I could tell them I got in a fight. That I got frustrated with being at the beck and call of idiots and work and I finally snapped. Oh, that? Some asshole was asked me for a glass of water and I popped him. Broke one of his veneers. It was great.

I think I’ll tell them that I was bitten by a bat, though. A baby bat, with itty-bitty fangs. Just you wait, I’ll say. In a couple of days, I’ll be Bat Girl>.

Islands Nature Pointless Narcissism Rant

Fist-Fighting With Simians In My Own Back Yard

When I was a kid, I didn’t have seasonal allergies. The only allergy I had was to shellfish, and by the time I’d reached five years old, I’d become so disgusted by the thought of eating anything that might make me throw up that I wasn’t even tempted to try it. My father, however, had severe hay fever, and I watched him suffer through it every year with mild amusement. As soon as the trees turned green, it would start: the runny, watery eyes, the sniffling, the sonic-boom sneezes, the perpetual scolding every time one of my stuffed animals came anywhere near his face.
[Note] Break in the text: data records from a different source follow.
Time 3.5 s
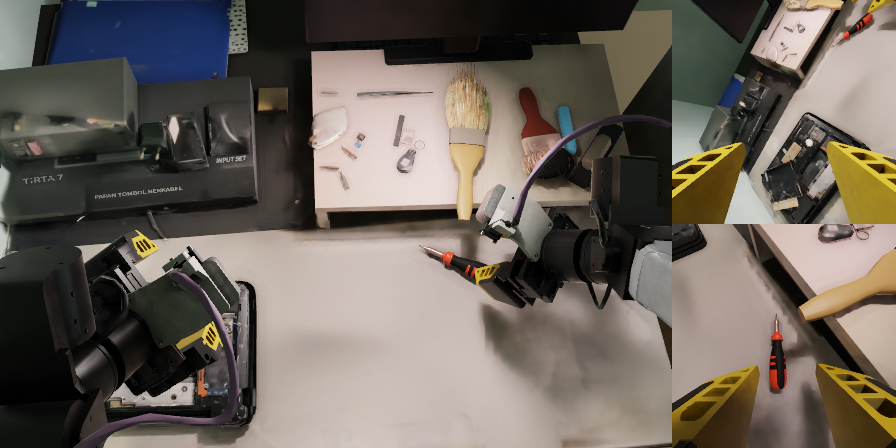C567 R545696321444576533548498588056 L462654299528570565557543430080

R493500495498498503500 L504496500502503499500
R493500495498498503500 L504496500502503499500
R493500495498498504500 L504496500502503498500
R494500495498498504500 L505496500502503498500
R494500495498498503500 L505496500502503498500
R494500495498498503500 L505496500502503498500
I remember laughing every time my father sneezed, because when a man so large expels air in such a forceful and sudden manner, it shakes the floor and sends every animal within a ten-foot radius diving for cover. He’d wheeze for a moment before every explosion, as though he were gathering the sneeze’s full intensity within him before he could let it out, then when he finally let loose the sneeze would be so gargantuan that one wouldn’t have been entirely surprised to see a Volkswagen come leaping from his throat.
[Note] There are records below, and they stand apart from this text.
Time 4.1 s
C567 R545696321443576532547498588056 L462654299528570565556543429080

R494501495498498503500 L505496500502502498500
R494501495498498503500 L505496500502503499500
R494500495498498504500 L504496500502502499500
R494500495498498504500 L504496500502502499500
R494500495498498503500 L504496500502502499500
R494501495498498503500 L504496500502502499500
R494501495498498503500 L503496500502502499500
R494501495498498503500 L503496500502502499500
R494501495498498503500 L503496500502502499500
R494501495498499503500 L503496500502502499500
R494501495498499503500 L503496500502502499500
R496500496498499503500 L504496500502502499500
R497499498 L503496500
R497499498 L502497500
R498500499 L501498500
I laughed then—but payback, as they say, is a bitch–and apparently, so is Mother Nature. For the first few weeks of “pollen season,” I have been in Boston, where the volume of trees and foliage is significantly less per capita than on Martha’s Vineyard, where I grew up. I live on a street that has more cement than it does trees, so I had forgotten about what a mother the Mother could be.

The first time I experienced seasonal allergies, or what I have come to refer to as the Unbearable Pollen Ick, I was in my early twenties. Having never before been allergic to shrubbery, I thought I was getting sick. I bust be gettig da flu, I said, blowing out my innards into a million tissues. I dote doe whut dis is, bud it sucks. I sneezed uncontrollably, my eyes watered, I felt like I had a Batman mask of lead covering the top of my face. My sister, a lifelong allergy sufferer, took one look at me and said something along the lines of Welcome to the club; it’s about time.
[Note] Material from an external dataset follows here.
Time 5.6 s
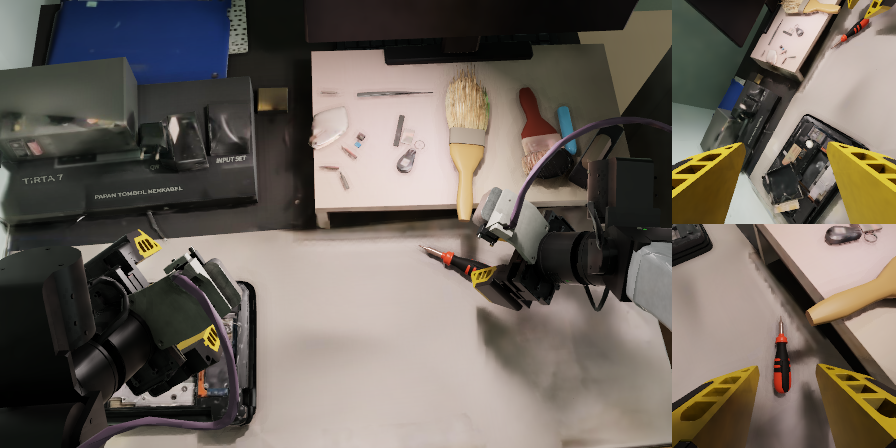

Yesterday, back on the Vineyard for a few days’ R & R, I went to a friend’s house for a few hours to sit around, listen to music and get stoned. While we were sitting in my friend’s back yard, Mother Nature took it upon herself to launch a full-on assault on my face–with a seemingly endless supply of little green armies.

My friend pointed out the haze of pollen falling from the trees, illuminated by the setting sun so that it almost sparkled. Oh, fuck, I thought. Here it comes. There was a parked car under a carport-like overhang, and I saw that its hood was covered in an opaque layer of lime green fuzz, like it had grown a thin layer of green fur. Within half an hour, I could feel the pressure building beneath my eyes, and within an hour, I’d let out a scattered batch of my own miniature sonic-boom sneezes (just as startling as Dad’s, but not as growly). By the time I left my friend’s house, I could feel the tell-tale river of ooze going down the back of my throat.

This morning I woke up feeling like I’d been sucker-punched in the head by a 500 pound Gorilla. Mama may be pretty, but she packs a serious wallop.

Of course, the great irony of this situation is that the pollen is everywhere because the plants are happy because we in New England have just come out of a week-long monsoon. So the Ick that I hate so much is a direct result of the rain that I love so much. More proof that nonexistent representational deities have a sense of humor, too.